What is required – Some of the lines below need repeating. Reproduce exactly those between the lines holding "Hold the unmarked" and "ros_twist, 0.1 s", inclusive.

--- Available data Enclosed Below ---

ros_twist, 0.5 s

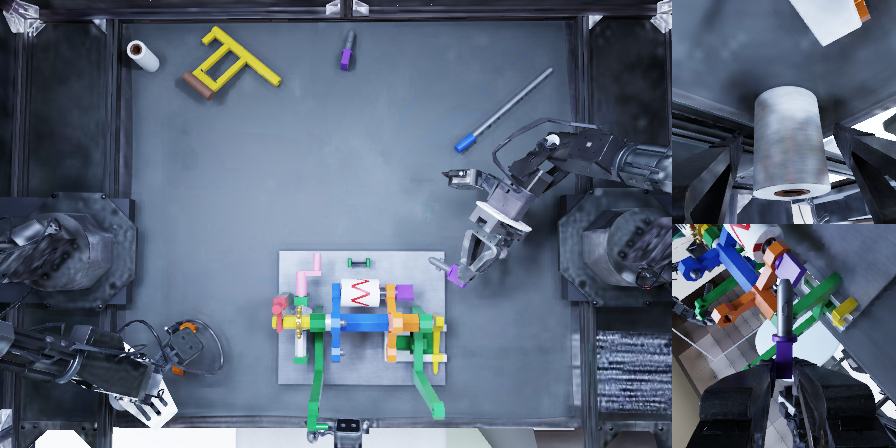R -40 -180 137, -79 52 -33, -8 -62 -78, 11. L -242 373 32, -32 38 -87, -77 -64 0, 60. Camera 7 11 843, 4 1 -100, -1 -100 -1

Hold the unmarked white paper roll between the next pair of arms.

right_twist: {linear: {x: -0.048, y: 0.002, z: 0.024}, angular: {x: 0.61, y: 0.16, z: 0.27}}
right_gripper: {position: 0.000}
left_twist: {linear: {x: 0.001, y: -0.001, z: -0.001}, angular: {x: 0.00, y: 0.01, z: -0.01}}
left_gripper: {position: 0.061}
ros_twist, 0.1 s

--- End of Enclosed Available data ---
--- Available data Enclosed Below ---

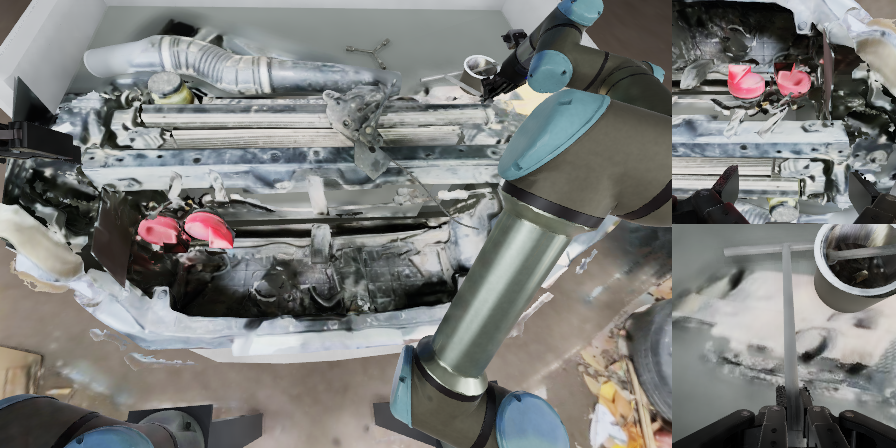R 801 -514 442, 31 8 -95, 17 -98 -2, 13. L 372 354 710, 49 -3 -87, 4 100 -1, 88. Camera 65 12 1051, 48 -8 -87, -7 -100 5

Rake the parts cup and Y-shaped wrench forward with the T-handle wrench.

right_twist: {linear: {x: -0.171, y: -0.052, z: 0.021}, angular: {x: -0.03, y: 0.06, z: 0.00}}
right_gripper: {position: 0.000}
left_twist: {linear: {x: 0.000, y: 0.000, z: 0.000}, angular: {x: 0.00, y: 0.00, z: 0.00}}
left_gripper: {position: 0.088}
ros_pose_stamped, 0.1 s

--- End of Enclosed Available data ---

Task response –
Hold the unmarked white paper roll between the next pair of arms.

right_twist: {linear: {x: -0.048, y: 0.002, z: 0.024}, angular: {x: 0.61, y: 0.16, z: 0.27}}
right_gripper: {position: 0.000}
left_twist: {linear: {x: 0.001, y: -0.001, z: -0.001}, angular: {x: 0.00, y: 0.01, z: -0.01}}
left_gripper: {position: 0.061}
ros_twist, 0.1 s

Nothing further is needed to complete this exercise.